5 Truths about AI – Truth #2: The World is Too Complex for Linear Classifiers
In my first blog post in this series, I described the first truth about using AI for cybersecurity, which is that Anomalies Aren’t (Necessarily) Threats. In that post, I described how unsupervised machine learning, typically used by many Network Threat Analytics (NTA) solutions for anomaly detection, generate both false positives and false negatives. I went on to describe how using supervised machine learning does a better job of correctly distinguishing between benign and malicious anomalies. And to illustrate the point, I discussed linear classifiers as an example. While this made it possible to clearly explain why supervised ML is superior to unsupervised ML for detecting cyber threats, the example was perhaps a bit too simplistic.
The second truth is that the real world (and real networks) are too complex for linear classifiers.
A linear classifier makes classifications based on a linear combination of its input values. Basically, you are looking at a bunch of values, like the number of bytes or the time a connection took, and use them as input features for your classifier. For your model, you give each input feature a certain weight. When you have to classify a specific input, you multiply each feature value by its weight and sum everything up. Then, you compare this result to some kind of threshold. In the equation below, we have the features denoted by x, the weights by w, and the threshold by T.
When you build a linear classifier (that is, when you train the model), you learn the proper weights for each feature, together with the right threshold. Then, when you perform detection, you check if the sum of my weighted features is smaller (or larger) than the threshold. If so, you classify the input as good (or bad). If you do that, if you create such a linear classifier, you’re basically creating a line, or, in a high‑dimension input space, a plane or hyperplane. And you are saying everything on one side of that hyperplane is good, and everything on the other side is bad.
The equation makes it look complicated, but the idea is actually very simple, and, not surprisingly, it is used by a lot of security products.
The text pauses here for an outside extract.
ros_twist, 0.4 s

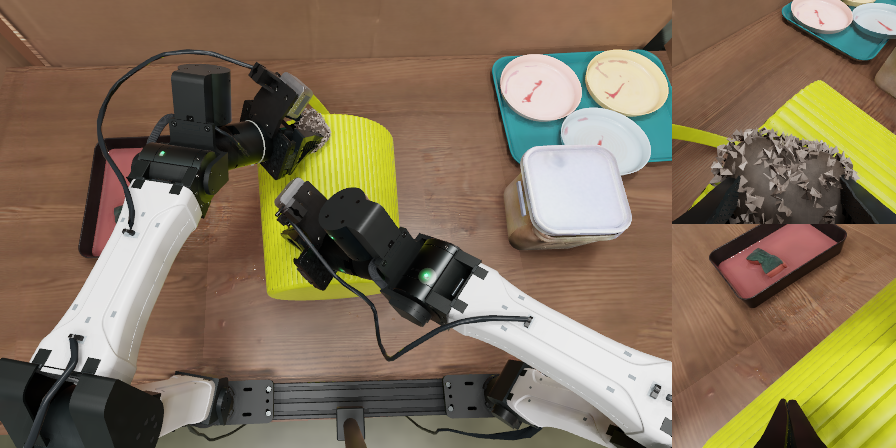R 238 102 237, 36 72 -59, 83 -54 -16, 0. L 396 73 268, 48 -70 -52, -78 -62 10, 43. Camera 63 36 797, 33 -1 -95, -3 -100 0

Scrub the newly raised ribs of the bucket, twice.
Unfortunately, it’s not a very powerful classifier.
Linear Classifiers Make Too Many Mistakes
To illustrate, let’s look at what happens if you get the red (malicious) and green (benign) data points shown in Figure 1. How would you draw a straight line that separates the red and the green cleanly? Obviously, you can’t. It’s impossible, so there’s no linear classifier for this example that can, with 100 percent accuracy, separate red from green; malicious from benign.
If the only thing you have is a linear classifier, you would have to make the best possible line that makes the least mistakes, but it would still make a bunch of mistakes.
Or you can use a more complex classifier that would allow you to create nonlinear relationships. It could create a decision boundary like the one shown in Figure 2.
This will be something that is much more complex, but this complexity (or power) is needed to create an accurate distinction between what’s good and what’s bad. Some systems achieve this through logistic regression or by using a neural network. All of those more complex machine learning algorithms can capture these nonlinear relationships. That’s very important. The effectiveness of the AI solution is dependent on the sophistication of the algorithms and classifiers; on having the proper algorithm given the nature of the data.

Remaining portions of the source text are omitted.